Догадавшись, к чему идет дело, он впервые стал жаловаться.
– Жизнь потеряла вкус, – говорил он всем, кто слушал, – и больше всего я боюсь, что она кончится.
Еще больше его огорчало то, что он принимал за мою индифферентность.
– Почему ты не спрашиваешь меня о главном, – удивлялся отец, – что такое жизнь, что – смерть, есть ли Бог?
– А ты знаешь?
– Нет, но ты все равно мог бы спросить.
Не веря в метафизическую мудрость отца, я завидовал его живучести, но он, как евреи и женщины, не ощущал в себе тайны, которую видят в них другие.
– Эгоизм и любознательность, – думаю я теперь, – придавали ему силу, питали его волю и держали на поверхности при всех властях – от Сталина до Бушей.
Отец ставил себя в центр любой истории, слепо верил в свою правоту, мог съесть последнюю конфету и сразу после операции спрашивал медсестру, неужели ей нравится недоумок Гарри Поттер.
Мне никогда до него не дотянуться, потому что я склонен наблюдать окружающую среду. Не слушаться других, но слышать их, запоминая глупое, умное и всегда – смешное. Между тем, для писателя другой – злейший недруг. Чтобы не обращать на него внимания, автору нужно верить в себя без оглядки, не страшась остаться без читателя один на один с исписанной бумагой. Эгоизм – причина творчества, любознательность – его подмена. Дефицит одного и избыток второго всю жизнь мешали мне стать таким, каким был отец, хотя я не уверен, что и в самом деле хотел этого.
Отец умер за день. Еще накануне мы обсуждали меню их алмазной свадьбы, до которой он не дожил две недели. Последний вечер он провел, как многие из предшествующих – с Ильфом и Петровым. Под одеялом лежала «Одноэтажная Америка». Мать рассказала, что перед рассветом отец отправился в туалет и упал на обратной дороге.
– Она? Как интересно! – сказал отец и перестал дышать.
Мама положила в его открытый рот таблетку аспирина и вызвала полицию. На похоронах было людно. Вышло так, что в Америку перебралась половина их одноклассников. Все вспоминали только смешное. Ничуть не удивившись веселью, директор похоронного бюро посоветовал положить в гроб бутылку хорошего виски, как это делал он сам, провожая своих ирландских родственников. Но мама сунула под крышку банку меда. А мы-то думали, что ее жизнь с отцом была не сахар.
Как он просил, мы рассыпали прах в океане. Серая взвесь замутила волну и вместе с ней отправилась домой, на восток – с Лонг-Айленда больше некуда. Когда все кончилось, над мамой милосердно опустилась завеса. Она молилась пролетающим самолетам, забывала есть, делала вид, что читала, но еще три года – до самого конца – слушала любимую с юности бравурную классику: Листа, Грига, Рахманинова.

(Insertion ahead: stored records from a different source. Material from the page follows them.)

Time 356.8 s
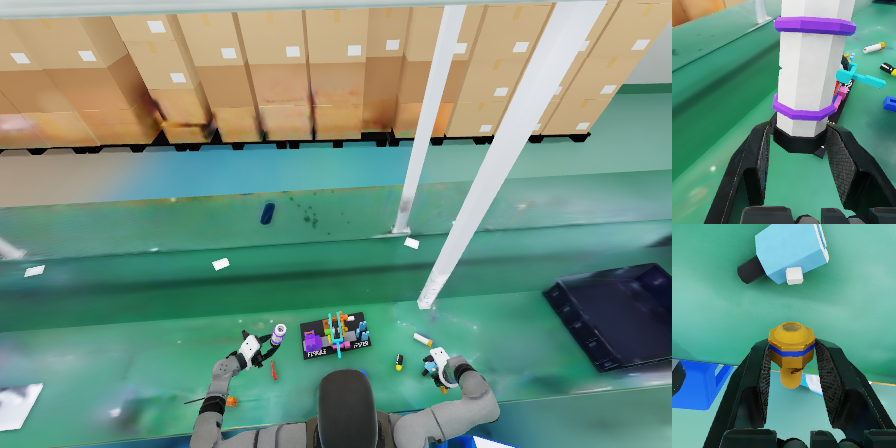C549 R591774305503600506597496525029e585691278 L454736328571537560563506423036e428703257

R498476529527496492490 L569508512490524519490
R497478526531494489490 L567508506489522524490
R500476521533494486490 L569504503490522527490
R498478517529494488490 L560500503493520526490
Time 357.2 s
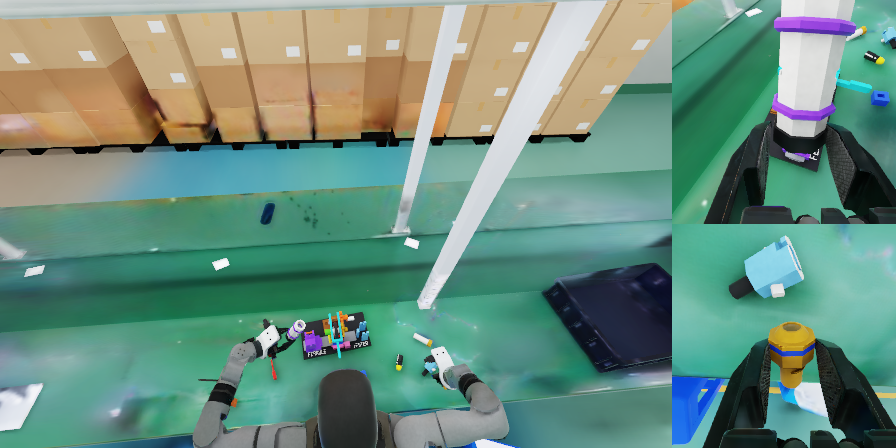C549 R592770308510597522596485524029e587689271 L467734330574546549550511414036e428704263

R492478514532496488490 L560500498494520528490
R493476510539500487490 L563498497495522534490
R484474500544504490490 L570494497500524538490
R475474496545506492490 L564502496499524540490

О путешествиях я мечтал еще тогда, когда доступные мне средства транспорта ограничивались пригородной электричкой и трехколесным велосипедом. Но и в раннем детстве километровое расстояние между приморскими станциями приобретало тот истинный смысл, что преображает дорогу в приключение: дальше будет интереснее.

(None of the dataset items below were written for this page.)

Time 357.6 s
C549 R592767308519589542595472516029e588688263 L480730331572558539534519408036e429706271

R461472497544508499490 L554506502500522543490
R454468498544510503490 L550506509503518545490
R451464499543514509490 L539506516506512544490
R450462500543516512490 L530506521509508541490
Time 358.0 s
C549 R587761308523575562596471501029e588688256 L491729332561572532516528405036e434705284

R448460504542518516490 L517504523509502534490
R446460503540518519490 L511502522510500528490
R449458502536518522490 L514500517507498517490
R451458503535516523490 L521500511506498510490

Мир рос вместе со мной, и я, освоив Дзинтари, где мы жили на казенной даче, открыл Дубулты. Раньше там отдыхал один Гончаров, потом – гурьба советских писателей в доме творчества. В Асари росла лучшая в мире клубника, попавшая за это в энциклопедию Брокгауза и Эфрона. Под Слокой жили цыгане, однажды съевшие выбросившегося на берег кита. В Кемери земной шар закруглялся, и электричка отправлялась обратно в Ригу.
Школьником я научился ездить на попутках – от Белого моря до Черного. Студентом уперся в западную границу на Карпатах. Эмигрантом преодолел ее и вошел во вкус.
Первой – разумеется, после Парижа – была Греция. Простодушно собрав каждый цент и не думая о том, что нас ждет дома, мы с женой отправились в путь, потому что другого выхода не было. Я выучил названия всех полисов, различал 49 видов греческих ваз и мог на салфетке нарисовать колонны трех ордеров и перечислить их элементы. Эллада оправдала вложенные в нее труды. И это несмотря на то, что «метафора», означавшая перевозку, красовалась на бортах грузовиков, «трапезой» назывался банк, газета – «эфемеридой», а в Элевсине вместо мистерий обнаружилась авторемонтная мастерская. Научившись смотреть на настоящее, скосив глаза в прошлое, я мог так совмещать время, что одно просвечивало сквозь другое.